Global conditions rife for rise of 2 nations as superpowers – India, China; here’s is what we must do

In George Orwell’s dystopian novel, Nineteen Eighty-Four, the world is dominated by three “super-states,” Oceania, Eurasia and Eastasia.

By: | Published: May 19, 2017 5:51 AM
In this hellish vision, Africa and South and West Asia (the latter more commonly known by Westerners as the Middle East) are sites of perpetual warfare. (Express Photo)

In George Orwell’s dystopian novel, Nineteen Eighty-Four, the world is dominated by three “super-states,” Oceania, Eurasia and Eastasia. In this hellish vision, Africa and South and West Asia (the latter more commonly known by Westerners as the Middle East) are sites of perpetual warfare. There are an enormous number of differences between Orwell’s vision and the world in 2017, but the presence of three superpowers, the United States, Russia and China, with their perpetual contestation and shifting alliances, is eerily reminiscent of the novel.
Indeed, US president Donald Trump seems to have embraced Newspeak, where he regularly tells outright falsehoods, embraces right-wing conspiracy theorists, and accuses the mainstream free press of being “fake news.” The head of his Environmental Protection Agency seems more focused on destroying the environment, and his education secretary has little idea of what an educated citizen should be like, or how to achieve that goal.
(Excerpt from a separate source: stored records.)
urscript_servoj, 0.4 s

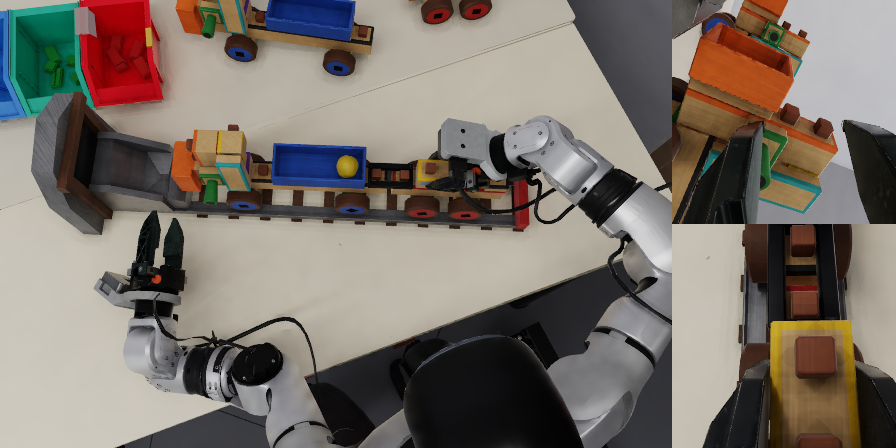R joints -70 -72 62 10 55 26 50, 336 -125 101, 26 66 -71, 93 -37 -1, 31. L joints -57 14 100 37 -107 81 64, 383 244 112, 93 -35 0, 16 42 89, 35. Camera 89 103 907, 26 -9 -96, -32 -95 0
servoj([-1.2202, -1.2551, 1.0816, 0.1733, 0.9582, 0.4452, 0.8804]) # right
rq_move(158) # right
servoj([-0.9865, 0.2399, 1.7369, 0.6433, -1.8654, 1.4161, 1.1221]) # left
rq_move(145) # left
Instead, Trump promises to put coal miners back to work in the mines, in an homage to the condition of the “proles” in Orwell’s story.
Trump’s authoritarian instincts and actions seem to align well with those of his Russian counterpart, Vladimir Putin, although the latter seems to be more skilled in achieving his ends, thanks to his KGB past, which seems more conducive to manipulation and power plays than any number of real-estate deals. Although the United States remains by far the world’s most powerful and prosperous nation, the combination of Trump’s narcissism and incompetence with Putin’s ego and mastery of covert operations seems to leave China as a potential bright spot in the world for the immediate future.
China has plenty of authoritarian skeletons of its own, including support for unsavoury regimes around the world, but its latest push for influence is different from the disastrous future of Orwell’s nightmares. To start with, its leader, Xi Jinping, appears to have a different personality than his counterparts, even if the system he operates within is repressive. The Chinese strategy seems quite different than that of the US and Russia, perhaps because of the different worldview of its leadership, but also because China has the resources to pursue a global economic vision.
Devesh Kapur, Director of the Center for Advanced Study of India at the University of Pennsylvania (and—full disclosure—one of my co-authors, with Sanjoy Chakravorty, on the book, The Other One Percent: Indians in America) has recently provided a cogent analysis of China’s strategy in a paper titled The Quest for Global Leadership, in which he writes, “And—much like the U.S. seven decades ago—China is now attempting to transform its material power and massive current account surpluses into international influence and ideational power. Ideas need to be embedded in institutions if they are to have lasting influence. The U.S. achieved that with the Bretton Woods Institutions and later the WTO. And China is now attempting to leverage its growing economic prowess by creating new international financial institutions that can further its international and domestic goals.”
The Asian Infrastructure Investment Bank and New Development Bank of the BRICS are the financial institutions discussed by Kapur. The “One Belt, One Road” initiative that has been hitting the headlines is the key step in harnessing these new institutions for projects that will use Chinese capital and know-how to build infrastructure across dozens of nations, which will strengthen their economic ties with China as a result. A positive prospect is that China’s initiatives will help to fuel and sustain world economic growth, even if it does come with the negative side-effect of greater global influence that damages the prospects of democracy and human rights. (In that context, one might note that the United States’ record has been far from unblemished.) Coming at a time in which internal political dysfunctions have made the US less influential on the world stage, perhaps one can temporarily live with these changes.
If a greater global role makes China a more responsible global player (something already seen in climate change negotiations and agreements), this might help the US realise how to get back on track in its role as a superpower. Russia, on the other hand, seems destined for disaster under Putin. If nuclear and other military power can be made to take a backseat to economic clout, and as Europe struggles with its unity and its identity crisis, then the potential third economic power of the future could be India.
Kapur notes China’s potential for transformative impact on the world’s future. India, on the other hand, has a very long way to go. But the Chinese example is instructive of a possible path. The strategic steps for India include overall engagement with the global economy, building strong bilateral economic partnerships, educating and training its workforce properly, investing in infrastructure, and so on. If India can do this without sacrificing its ostensible commitment to pluralism and human rights (however imperfect it has been in practice), the distance from the world of Nineteen Eighty-Four will be comfortingly maximised, not just for India but also for many other nations.